Edward Cadogan CBE

Personal information
- Full name: Edward Henry Cadogan
- Born: 11 September 1908 Kasauli, Punjab, British India
- Died: 7 February 1993 (aged 84) Lymington, Hampshire, England
- Batting: Right-handed
- Bowling: Right-arm fast

Domestic team information
- 1929: Europeans
- 1933–1935: Hampshire

Career statistics
| Competition | First-class |
| Matches | 9 |
| Runs scored | 148 |
| Batting average | 14.80 |
| 100s/50s | 0/0 |
| Top score | 36* |
| Balls bowled | 1,254 |
| Wickets | 29 |
| Bowling average | 22.48 |
| 5 wickets in innings | 1 |
| 10 wickets in match | 0 |
| Best bowling | 5/52 |
| Catches/stumpings | 4/– |
- Source: ESPNcricinfo, 14 February 2010
- Allegiance: United Kingdom
- Branch: British Army
- Service years: 1928-1960
- Rank: Colonel
- Unit: Royal Welch Fusiliers
- Conflicts: World War II Normandy Campaign; ;
- Education: Winchester College Royal Military College, Sandhurst
- Spouse: Lady Mary Veronica Lambart ​ ​(m. 1934; died 1989)​
- Father: Henry Osbert Samuel Cadogan
- Relatives: Edward Cadogan (grandfather) Horace Lambart (father-in-law)

= Edward Cadogan (cricketer) =

English cricketer and soldier

Edward Henry Cadogan (11 September 1908 – 7 February 1993) was an English first-class cricketer and British Army officer.

The son of Lieutenant Colonel Henry Osbert Samuel Cadogan, he was born in British India at Kasauli.

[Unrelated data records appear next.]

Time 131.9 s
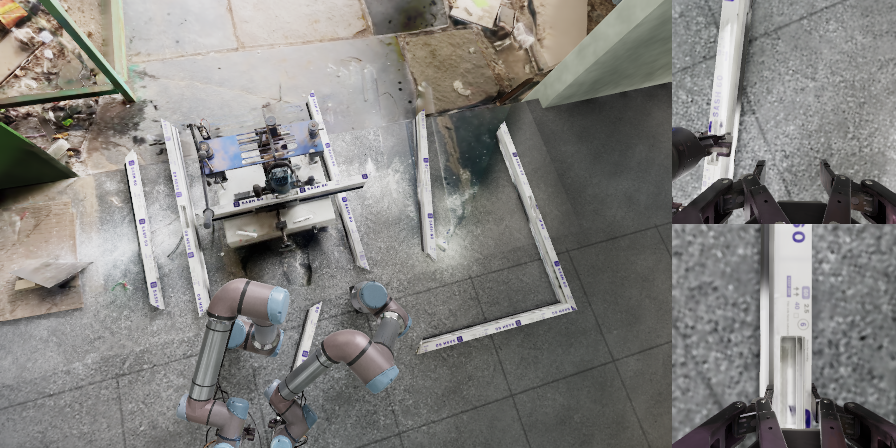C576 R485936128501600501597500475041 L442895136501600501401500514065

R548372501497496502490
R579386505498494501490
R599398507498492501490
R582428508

He was educated in England at Winchester College, before attending the Royal Military College, Sandhurst. He graduated from there into the Royal Welch Fusiliers as a second lieutenant in August 1928. Whilst serving in British India, Cadogan made his debut in first-class cricket for the Europeans cricket team against the Parsees at Bombay in the 1929–30 Bombay Quadrangular. This was his only first-class appearance whilst serving in India.

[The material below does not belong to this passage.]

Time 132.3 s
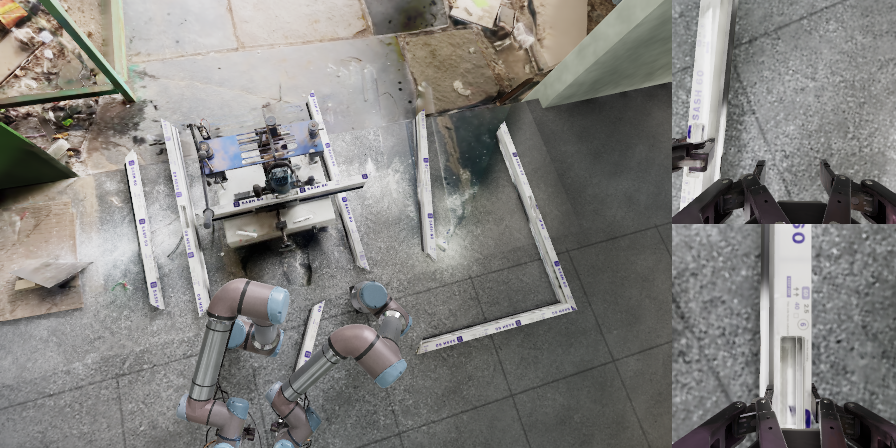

Cadogan was promoted to lieutenant in August 1931. Having returned to England from his service in India, Cadogan featured in inter-services matches for the British Army cricket team in 1931. In 1933, he was selected to play for Hampshire, debuting in the County Championship against Derbyshire at Portsmouth. He played first-class cricket for Hampshire until 1935, making five appearances for the county. In addition to playing at first-class level for the Europeans and Hampshire, Cadogan also played first-class cricket for the British Army, making four appearances between 1933 and 1936, including one appearance against the touring West Indians. In first-class cricket, Cadogan had most success as a right-arm fast bowler, taking 29 wickets at an average of 22.48. He took one five wicket haul, with figures of 5 for 52 for Hampshire against Middlesex in 1934.

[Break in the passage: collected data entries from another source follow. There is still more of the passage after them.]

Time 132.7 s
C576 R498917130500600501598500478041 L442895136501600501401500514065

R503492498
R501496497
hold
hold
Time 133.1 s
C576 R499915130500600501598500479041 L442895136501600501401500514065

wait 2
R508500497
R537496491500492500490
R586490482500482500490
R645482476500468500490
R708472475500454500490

In the army, he was promoted to captain in August 1938, having been seconded for service with the Colonial Office in February 1937. Cadogan served in the Second World War with the Royal Welch Fusiliers, during which he was wounded in action in the Normandy campaign. Following the war, he was promoted to lieutenant colonel in January 1949, and was promoted to colonel in January 1955. Cadogan was made a CBE in January 1957, prior to retiring from active service in April 1960. He died at Lymington on 7 February 1993. He had married Lady Mary Veronica Lambart (daughter of Horace Lambart, 11th Earl of Cavan) in April 1934, with the young 3rd Baron Montagu of Beaulieu acting as her page; she predeceased Cadogan by four years. His grandfather was the noted rower Edward Cadogan.